- Also known as: The
- Born: Robert James Byrd July 1, 1928 Fort Worth, Texas, U.S.
- Died: July 27, 1990 (aged 62) Los Angeles, California, U.S.
- Genres: Rock and roll; R&B; soul; pop; doo-wop;
- Occupations: Singer; songwriter; record producer;
- Instruments: Vocals; piano; keyboards;
- Years active: 1950–1990
- Formerly of: The Hollywood Flames Bob and Earl

= Bobby Day =

American singer and producer (1930–1990)

Robert James Byrd (July 1, 1928 – July 27, 1990), known by the stage name Bobby Day, was an American singer, multi-instrumentalist, music producer, and songwriter. He is best known for his hit record "Rockin' Robin", written by Leon René under the pseudonym Jimmie Thomas. Day also wrote the top-10 Billboard hits "Little Bitty Pretty One" and "Over and Over".

==Biography==
Born in Fort Worth, Texas, United States, Day moved to Los Angeles, California, at age 15. His first recording was "Young Girl" in 1949 in the R&B group that the Hollywood Flames released in 1950 on the Selective Label. He went several years with minor musical success limited to the West Coast.

Day recorded under numerous other names: The Jets, The Voices, The Sounds, The Crescendos, and as the original "Bob" in the duo Bob & Earl with singer Earl Nelson.

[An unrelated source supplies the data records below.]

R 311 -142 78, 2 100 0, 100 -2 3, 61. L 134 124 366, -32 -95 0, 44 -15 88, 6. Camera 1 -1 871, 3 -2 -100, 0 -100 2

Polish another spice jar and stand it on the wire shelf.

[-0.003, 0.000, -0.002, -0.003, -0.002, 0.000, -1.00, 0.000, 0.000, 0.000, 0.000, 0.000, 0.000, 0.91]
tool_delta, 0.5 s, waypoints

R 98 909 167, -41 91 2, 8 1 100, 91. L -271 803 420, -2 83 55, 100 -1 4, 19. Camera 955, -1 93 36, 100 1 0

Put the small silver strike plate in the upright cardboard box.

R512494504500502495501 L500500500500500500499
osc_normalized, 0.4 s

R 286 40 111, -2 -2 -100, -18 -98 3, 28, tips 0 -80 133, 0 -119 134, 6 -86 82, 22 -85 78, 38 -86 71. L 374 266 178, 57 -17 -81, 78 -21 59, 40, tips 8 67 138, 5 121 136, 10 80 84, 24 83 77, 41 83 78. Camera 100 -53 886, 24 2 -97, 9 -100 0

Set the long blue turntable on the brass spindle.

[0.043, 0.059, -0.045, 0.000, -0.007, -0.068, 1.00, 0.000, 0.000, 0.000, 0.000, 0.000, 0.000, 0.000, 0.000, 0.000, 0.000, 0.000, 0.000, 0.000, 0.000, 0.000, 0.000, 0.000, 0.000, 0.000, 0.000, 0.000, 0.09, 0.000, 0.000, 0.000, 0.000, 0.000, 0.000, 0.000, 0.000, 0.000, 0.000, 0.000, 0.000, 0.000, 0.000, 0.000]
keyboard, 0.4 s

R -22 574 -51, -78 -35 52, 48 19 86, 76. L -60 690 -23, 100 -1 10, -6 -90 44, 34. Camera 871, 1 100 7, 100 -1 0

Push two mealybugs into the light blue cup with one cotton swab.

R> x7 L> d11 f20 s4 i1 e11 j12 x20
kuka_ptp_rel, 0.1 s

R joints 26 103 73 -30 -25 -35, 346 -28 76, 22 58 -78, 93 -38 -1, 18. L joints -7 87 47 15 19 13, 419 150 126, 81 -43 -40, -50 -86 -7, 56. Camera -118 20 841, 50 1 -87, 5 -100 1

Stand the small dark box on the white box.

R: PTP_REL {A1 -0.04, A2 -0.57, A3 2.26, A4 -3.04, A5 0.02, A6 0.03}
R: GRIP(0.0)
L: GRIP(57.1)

As a member of the Flames, he used the stage name Bobby Day. Day's penned song, "Buzz-Buzz-Buzz", was that outfit's first and biggest success.

In 1957, Day formed his own band called the Satellites, following which Day recorded three songs that are seen today as rock and roll classics.

Day's best known songwriting efforts were "Over and Over", later made popular by the Dave Clark Five in 1965, and "Little Bitty Pretty One", popularized by Thurston Harris in 1957, Frankie Lymon in 1960, Clyde McPhatter in 1962, and the Jackson Five in 1972. However, Day is most remembered for his 1958 solo recording of the Hot 100 No. 2 hit, "Rockin' Robin", written by Leon Rene under the pseudonym Jimmie Thomas. It sold over one million copies and was awarded a gold record. The song was covered by Bob Luman at Town Hall Party on October 28, 1958, the Hollies in 1964, Gene Vincent in 1969, Michael Jackson in 1972, Lolly in 1999, and by McFly in 2006.

In 2012–13, Day's uncharted recording, "Beep-Beep-Beep", was the musical soundtrack for a Kia Sorento television commercial shown nationwide in the US.

Day died of prostate cancer on July 27, 1990, at age 62, and is buried in Holy Cross Cemetery in Culver City, California.

==Discography==
===Albums===
- Rockin' with Robin (1959)
- The Best of Bobby Day (1984)
- The Original Rockin' Robin (1987)
- The Great Bobby Day (1994)
- Rockin' Robin (1994)
- The Best of Bobby Day (2001)
- The Very Best Of (2016)
- Robins, Bluebirds, Buzzards & Orioles - The Bobby Day Story (2021)

===Singles===

| Year | Title | Credited as | Chart positions |  | Release date |
| US | US R&B |
| 1950 | "Young Girl" / "Please Tell Me Now" | The Flames |  |  |
| 1952 | "Wheel of Fortune" / "Later" | The Four Flames |  |  |
| 1957 | "Buzz-Buzz-Buzz" | The Hollywood Flames | 11 | 5 | October 1957 |
| 1957 | "Little Bitty Pretty One" | Bobby Day and the Satellites | 57 | — | August 1957 |
| 1958 | "Rockin' Robin" | Bobby Day | 2 | 1 | June 27, 1958 |
| "Over and Over" | Bobby Day | 41 | 1 | June 27, 1958 |
|  | "The Bluebird, the Buzzard, and the Oriole" | Bobby Day | 54 | — | November 26, 1958 |
| 1959 | "That's All I Want" | Bobby Day | 98 | — | February 1959 |
| "Gotta a New Girl" | Bobby Day | 82 | — | May 1959 |
| 1960 | "Gee Whiz" | Bob and Earl | 103 | — |

==Television appearances==
- The Dick Clark Show (two episodes) (1958)
- American Bandstand (four episodes) (1958)
- The Cinnamon Cinder Show (1963)
- The Midnight Special (1973)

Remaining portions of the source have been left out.